Well that more than anything is what chafes me about most of these shows. Crunchyroll and Funimation stream plenty of lame, forgettable anime every year, but that's because they want to show as much as possible. Netflix positions its "originals" as a catered selection of special works but 90% of what they put out is phoned-in paste. Outside of literally a couple shows, Netflix's best offerings are TV series they just refuse to simulcast outside of Japan that they slap their "original" title on and let die on the vine. And also just never release on home video.
Yes I'm still mad about Little Witch Academia.
Which just means that "Netflix original" is a marketing term that says absolutely nothing about a show's quality. Well, that's marketing for ya, I guess? It's absolutely a travesty that Netflix continues to sit on shows with no plans for a home video release though—those contracts expire eventually, dammit!
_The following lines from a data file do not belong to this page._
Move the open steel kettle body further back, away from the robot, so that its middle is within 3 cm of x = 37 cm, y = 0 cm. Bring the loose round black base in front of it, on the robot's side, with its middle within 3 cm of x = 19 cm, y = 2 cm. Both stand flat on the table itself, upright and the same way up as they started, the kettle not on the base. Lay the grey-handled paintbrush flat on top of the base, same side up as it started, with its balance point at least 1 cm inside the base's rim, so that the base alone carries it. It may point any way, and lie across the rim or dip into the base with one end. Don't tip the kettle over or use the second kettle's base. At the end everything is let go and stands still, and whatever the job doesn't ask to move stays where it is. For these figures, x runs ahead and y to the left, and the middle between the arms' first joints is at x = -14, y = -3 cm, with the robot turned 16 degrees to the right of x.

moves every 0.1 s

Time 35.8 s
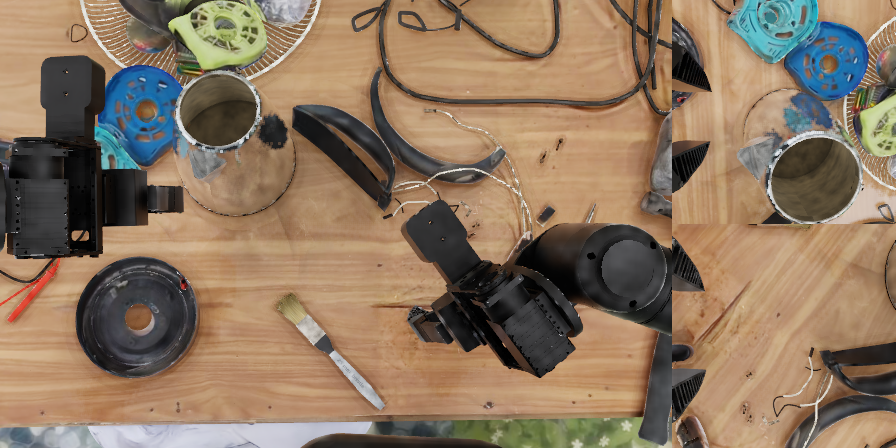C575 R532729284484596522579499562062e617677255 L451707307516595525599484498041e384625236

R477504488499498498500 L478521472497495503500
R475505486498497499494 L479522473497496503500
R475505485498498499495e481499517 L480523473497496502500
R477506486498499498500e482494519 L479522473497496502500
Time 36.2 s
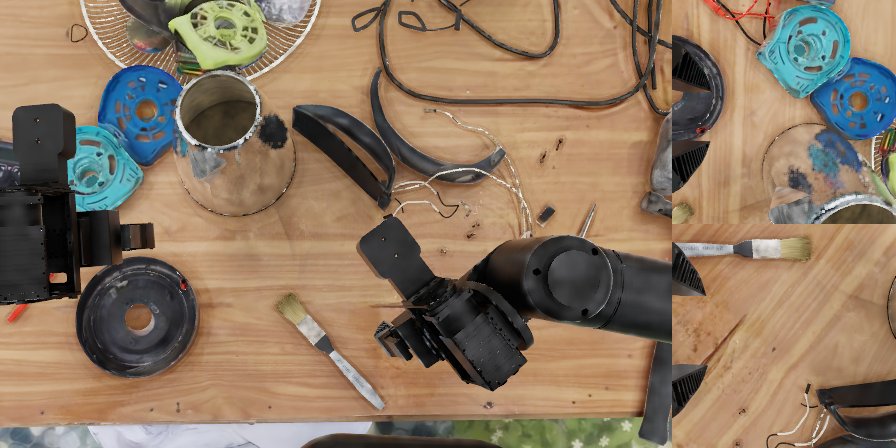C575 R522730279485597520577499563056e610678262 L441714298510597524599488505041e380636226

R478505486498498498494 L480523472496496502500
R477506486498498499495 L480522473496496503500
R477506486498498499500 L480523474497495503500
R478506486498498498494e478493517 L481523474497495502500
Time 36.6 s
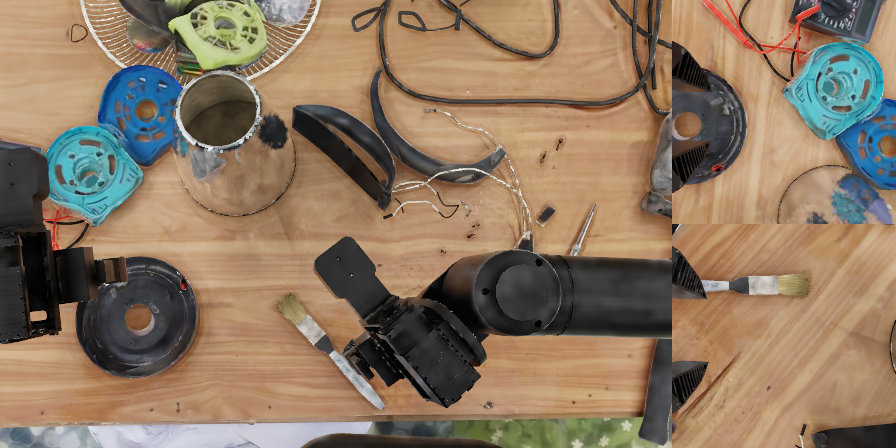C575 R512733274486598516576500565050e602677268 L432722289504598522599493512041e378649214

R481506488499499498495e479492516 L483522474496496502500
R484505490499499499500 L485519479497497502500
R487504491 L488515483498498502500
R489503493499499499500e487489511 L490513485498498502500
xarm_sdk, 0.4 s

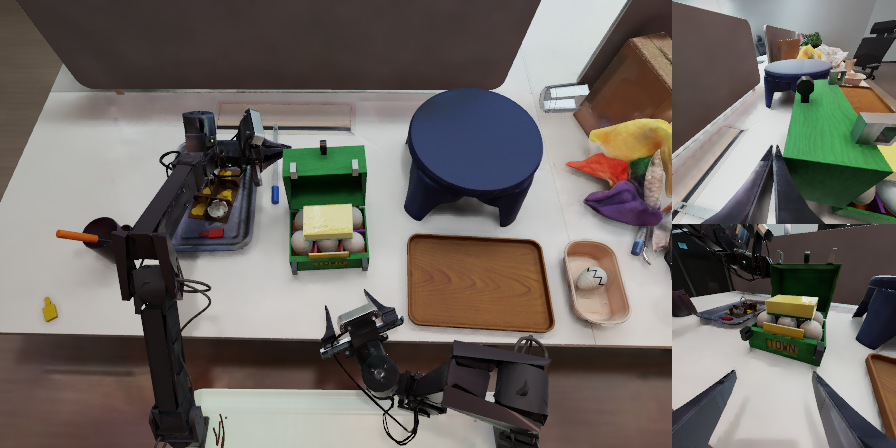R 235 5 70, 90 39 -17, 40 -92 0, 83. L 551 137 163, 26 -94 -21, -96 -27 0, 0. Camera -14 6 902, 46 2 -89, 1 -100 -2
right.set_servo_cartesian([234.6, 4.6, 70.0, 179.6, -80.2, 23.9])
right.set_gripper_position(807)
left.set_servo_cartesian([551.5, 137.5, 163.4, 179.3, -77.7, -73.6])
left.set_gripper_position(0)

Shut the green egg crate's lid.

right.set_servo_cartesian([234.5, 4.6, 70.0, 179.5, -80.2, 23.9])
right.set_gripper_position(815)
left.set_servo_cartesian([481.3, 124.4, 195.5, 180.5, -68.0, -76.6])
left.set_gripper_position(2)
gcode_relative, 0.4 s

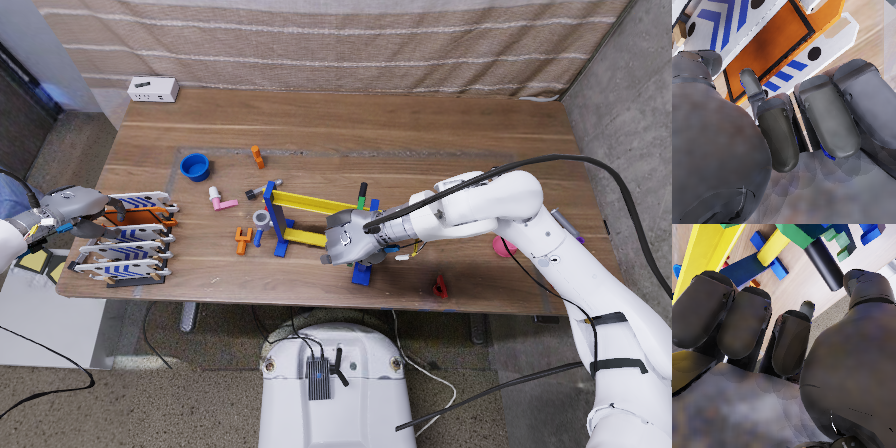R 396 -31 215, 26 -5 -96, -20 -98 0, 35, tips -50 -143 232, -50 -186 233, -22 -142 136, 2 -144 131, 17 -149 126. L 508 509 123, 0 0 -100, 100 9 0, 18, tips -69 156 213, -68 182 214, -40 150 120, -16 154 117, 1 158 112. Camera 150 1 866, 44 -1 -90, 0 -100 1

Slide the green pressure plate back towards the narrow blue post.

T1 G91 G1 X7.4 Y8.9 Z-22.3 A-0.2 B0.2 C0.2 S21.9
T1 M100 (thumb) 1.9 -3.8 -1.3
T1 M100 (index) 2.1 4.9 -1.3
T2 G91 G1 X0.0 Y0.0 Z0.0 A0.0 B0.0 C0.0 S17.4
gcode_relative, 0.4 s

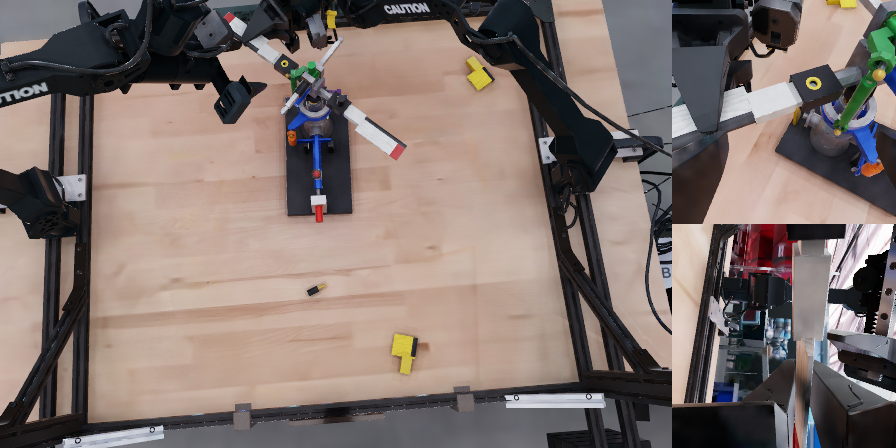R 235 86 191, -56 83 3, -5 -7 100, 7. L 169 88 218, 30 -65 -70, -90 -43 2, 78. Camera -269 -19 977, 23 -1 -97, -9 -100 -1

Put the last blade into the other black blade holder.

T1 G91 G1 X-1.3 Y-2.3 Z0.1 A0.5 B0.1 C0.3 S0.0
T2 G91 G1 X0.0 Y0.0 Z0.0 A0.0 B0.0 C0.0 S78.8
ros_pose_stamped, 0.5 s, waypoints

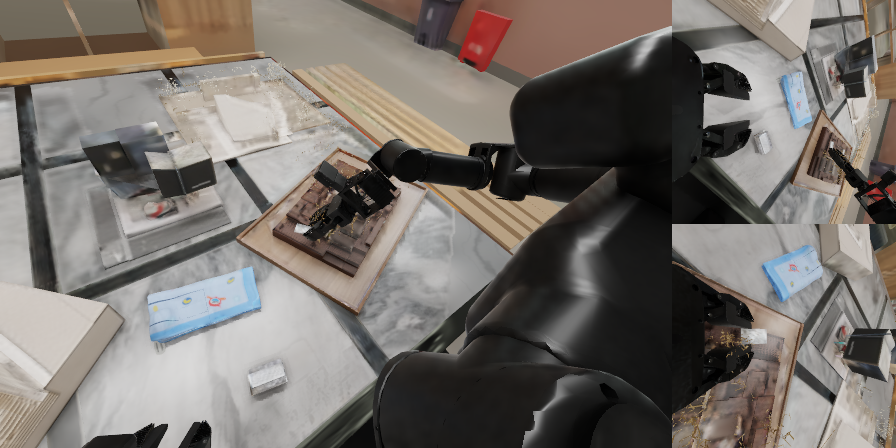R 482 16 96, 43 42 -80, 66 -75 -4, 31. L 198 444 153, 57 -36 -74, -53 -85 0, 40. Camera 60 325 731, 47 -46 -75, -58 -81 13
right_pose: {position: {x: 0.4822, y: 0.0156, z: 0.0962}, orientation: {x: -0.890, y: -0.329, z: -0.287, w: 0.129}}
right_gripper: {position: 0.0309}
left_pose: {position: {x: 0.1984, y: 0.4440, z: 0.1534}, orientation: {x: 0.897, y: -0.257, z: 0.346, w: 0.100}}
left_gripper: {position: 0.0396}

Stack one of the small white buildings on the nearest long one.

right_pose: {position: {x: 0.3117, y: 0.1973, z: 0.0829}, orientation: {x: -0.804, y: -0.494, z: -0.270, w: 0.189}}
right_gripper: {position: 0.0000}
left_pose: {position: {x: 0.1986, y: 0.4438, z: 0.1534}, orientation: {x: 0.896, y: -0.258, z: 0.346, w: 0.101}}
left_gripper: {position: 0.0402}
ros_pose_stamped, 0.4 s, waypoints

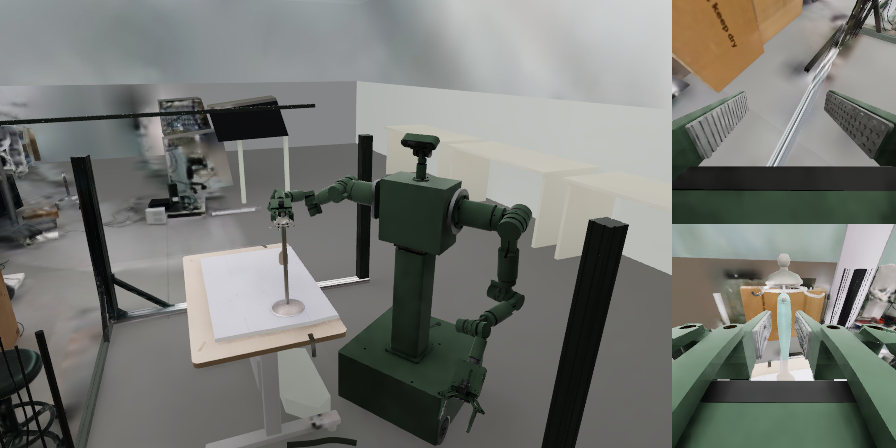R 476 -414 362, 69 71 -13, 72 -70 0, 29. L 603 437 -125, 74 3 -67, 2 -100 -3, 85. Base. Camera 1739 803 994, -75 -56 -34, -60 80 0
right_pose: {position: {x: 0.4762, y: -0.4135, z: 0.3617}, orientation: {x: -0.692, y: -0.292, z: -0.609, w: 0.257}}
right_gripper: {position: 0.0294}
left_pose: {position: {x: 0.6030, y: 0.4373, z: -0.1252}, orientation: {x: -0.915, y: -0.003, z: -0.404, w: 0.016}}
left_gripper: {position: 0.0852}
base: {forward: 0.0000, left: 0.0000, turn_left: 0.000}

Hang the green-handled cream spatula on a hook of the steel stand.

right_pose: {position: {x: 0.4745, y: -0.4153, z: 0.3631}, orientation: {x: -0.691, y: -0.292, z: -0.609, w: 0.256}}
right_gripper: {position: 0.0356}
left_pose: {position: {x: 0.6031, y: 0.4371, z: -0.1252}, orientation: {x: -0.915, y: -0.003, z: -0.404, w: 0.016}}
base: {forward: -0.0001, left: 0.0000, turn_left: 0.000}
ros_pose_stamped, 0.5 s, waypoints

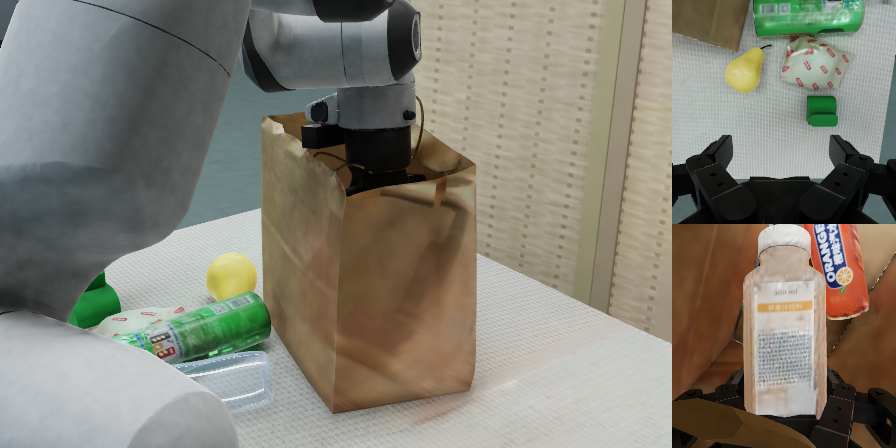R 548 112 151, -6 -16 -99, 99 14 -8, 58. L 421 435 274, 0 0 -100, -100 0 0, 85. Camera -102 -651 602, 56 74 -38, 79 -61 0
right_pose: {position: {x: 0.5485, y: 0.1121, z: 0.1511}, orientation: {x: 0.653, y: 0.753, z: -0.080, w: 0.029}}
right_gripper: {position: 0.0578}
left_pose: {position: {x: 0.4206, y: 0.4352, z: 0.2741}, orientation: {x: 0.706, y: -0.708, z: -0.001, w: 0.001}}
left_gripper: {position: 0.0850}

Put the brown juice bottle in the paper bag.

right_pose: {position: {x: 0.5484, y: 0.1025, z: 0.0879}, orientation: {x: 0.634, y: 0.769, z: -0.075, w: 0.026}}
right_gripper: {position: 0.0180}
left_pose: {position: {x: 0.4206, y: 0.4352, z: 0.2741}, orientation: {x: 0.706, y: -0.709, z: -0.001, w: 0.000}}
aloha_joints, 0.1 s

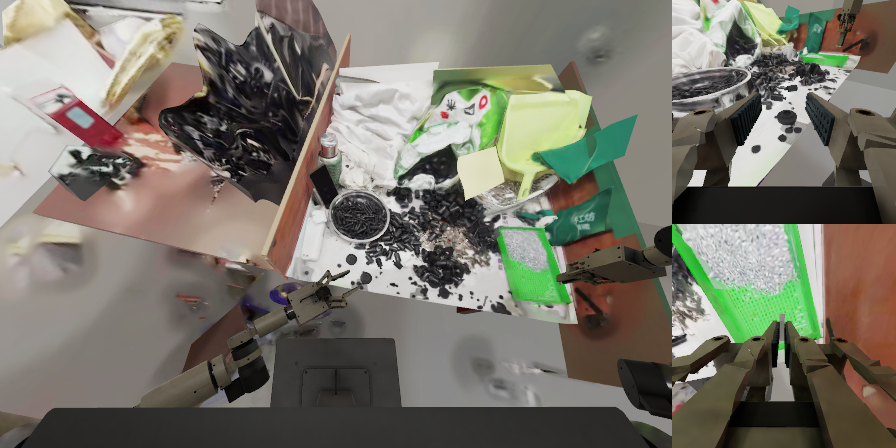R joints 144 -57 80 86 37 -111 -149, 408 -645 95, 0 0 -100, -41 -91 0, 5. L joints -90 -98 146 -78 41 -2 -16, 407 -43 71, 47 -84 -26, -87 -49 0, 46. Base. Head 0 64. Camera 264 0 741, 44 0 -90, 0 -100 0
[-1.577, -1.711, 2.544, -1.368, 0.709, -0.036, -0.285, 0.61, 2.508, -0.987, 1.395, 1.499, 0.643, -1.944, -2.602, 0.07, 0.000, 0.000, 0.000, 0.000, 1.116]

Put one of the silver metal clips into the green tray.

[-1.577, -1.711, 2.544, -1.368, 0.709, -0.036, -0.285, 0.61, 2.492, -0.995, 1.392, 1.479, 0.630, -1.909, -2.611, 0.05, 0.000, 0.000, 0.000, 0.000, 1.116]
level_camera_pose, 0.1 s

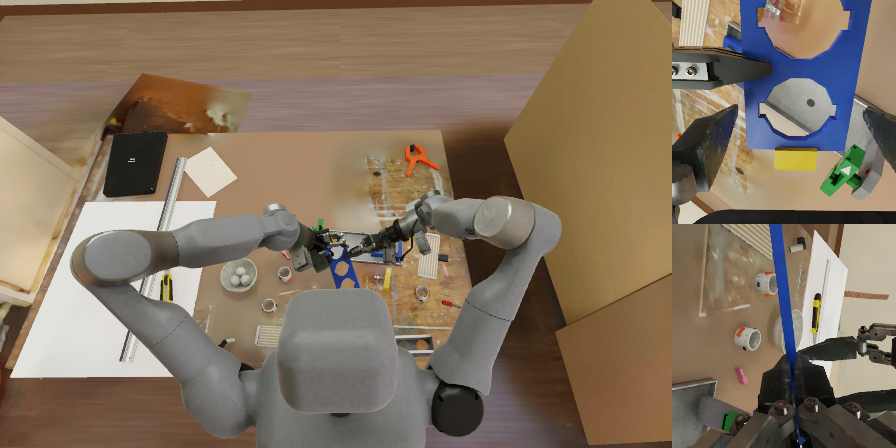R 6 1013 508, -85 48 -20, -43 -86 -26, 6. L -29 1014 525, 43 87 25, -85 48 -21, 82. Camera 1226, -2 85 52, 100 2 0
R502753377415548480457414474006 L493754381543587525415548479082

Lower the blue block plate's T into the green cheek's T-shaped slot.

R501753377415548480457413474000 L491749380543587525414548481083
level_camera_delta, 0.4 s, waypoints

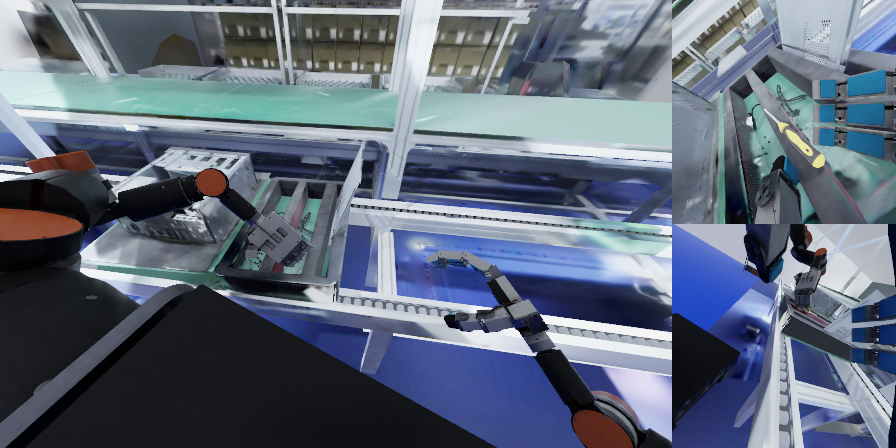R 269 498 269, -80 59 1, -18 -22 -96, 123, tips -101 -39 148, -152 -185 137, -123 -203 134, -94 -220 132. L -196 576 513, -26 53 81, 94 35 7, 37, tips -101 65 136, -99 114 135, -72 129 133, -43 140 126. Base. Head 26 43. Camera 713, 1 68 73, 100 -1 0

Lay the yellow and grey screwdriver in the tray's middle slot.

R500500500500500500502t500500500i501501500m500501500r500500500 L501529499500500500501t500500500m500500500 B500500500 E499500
Somebody, anyone let my daughter Akko out of jail. Let her live her life. And also can we get a DMC Blu-ray already like god damn.
But Detroit Metal City is already on Blu-ray~
No offense to Hiroshi Nagahama but his DMC doesn't feature explosive ejaculation so it'll always be inferior.
OK you know what, that's fair. I can't argue with our generation's greatest fuckup(wards).
Anyway, with that out of my system I guess I'll go back to waiting for any word on when we'll actually get to watch DOROHEDORO. Thanks Netflix.
In the meantime, I'll be over here yelling about why Henry Cavill is anime, actually. No I am not taking feedback at this time.